Список покупок предполагает потребителей. Вот почему капитализм и считает, что завоевал этот мир. Обломки Берлинской стены теперь продаются повсюду. Сорок марок за большой кусок стены с западной стороны и десять за кусок с восточной. В прошлом месяце в Москве открылся первый «Макдоналдс», в прошлом году на площади Тяньаньмэнь – первый «Кентукки фрайд чикен». Мультинациональные компании приобрели глобальное влияние в том смысле, что стали более могущественными, чем любое отдельное национальное государство. И свободный рынок будет внедрен повсеместно.
Однако, если материалистическая философия последних двух столетий иссякла, что же будет с материалистической фантазией, от которой всецело зависит консюмеризм и, следовательно, глобальный капитализм?
Маркетинг так же регулярно и систематически присутствует в нашей жизни, как молитва в семинарии.

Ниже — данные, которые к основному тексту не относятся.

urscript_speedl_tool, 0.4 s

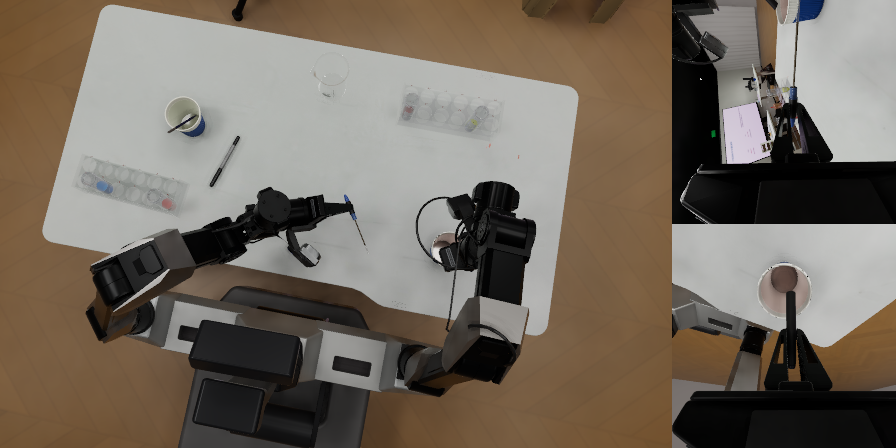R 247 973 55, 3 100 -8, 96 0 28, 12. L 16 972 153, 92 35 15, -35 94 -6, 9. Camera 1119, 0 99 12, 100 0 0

Он преображает продаваемый продукт или упаковку таким образом, что они приобретают ауру, некое сияние, обещающее временное освобождение от страданий, своего рода мини-спасение, – освобождение всегда связывалось с выкупом. Таким образом, любой товар располагает к мечтанию, но, что даже более важно, к стяжательству стремится само воображение, подтверждая кредо Айвана Бойски
[82], озвученное им перед выпускниками Школы бизнеса в Бёркли: «Я уверен, что жадность – это здоровая черта. Можно быть жадным и ничуть не терзаться по этому поводу».
Нищета в нашем веке сильно отличается от той, что была раньше. Она возникает не в результате неурожая, как в былые времена, а по причине особого ряда приоритетов, навязанных богатыми всему остальному миру. Поэтому современные бедняки не вызывают жалости, разве что у отдельных людей, они просто списываются со счетов, подобно мусору. Потребительская экономика ХХ века создала первую культуру, которую нищий ни о чем не заставляет задуматься.
Большинство обозревателей событий в Восточной Европе указывают на возвращение к религии и национализму. Это часть общемировой тенденции. При этом слово «возвращение» способно ввести в заблуждение. Нынешние религиозные организации не те же, что были прежде, и люди, которые возвращаются к религии, живут в эпоху транзисторов в конце ХХ века, а не в XVIII.
В Латинской Америке, к примеру, именно католическое движение (к большому смущению папы) ведет борьбу за социальную справедливость и помогает выживать тем, кого считают историческим мусором. Во многих районах Ближнего Востока растущая привлекательность ислама неотделима от социальной справедливости, которую он обещает бедным или (как в случае с палестинцами) лишенным своей земли изгнанникам, и борьбы с беспощадной экономической и военной машинерией Запада.
Возрождающееся национальное самосознание отражает схожую тенденцию. Все движения за независимость предъявляют экономические и территориальные требования, но их первейший запрос – духовного порядка. Ирландцы, баски, корсиканцы, курды, косовары, азербайджанцы, пуэрториканцы и латыши далеки друг от друга в культурном и историческом отношении, но все они хотят быть свободными от далеких, заграничных центров, которые воспринимаются ими по долгому и горькому опыту как совершенно бездушные.
Все националистические движения в глубине своей обеспокоены вопросом наименований – самым нематериальным и оригинальным человеческим изобретением. Тех, кто считает имена лишь второстепенной деталью, никогда не сгоняли с их земель, однако народам на периферии неоднократно приходилось переселяться. Вот почему они настаивают на признании своей идентичности, настаивают на преемственности – связи с мертвыми и нерожденными.
Если возвращение к религии отчасти является протестом против бессердечности материалистических систем, то возрождение национального самосознания – это отчасти протест против анонимности этих систем, их стремления свести всё и всех к статистике и эфемерности.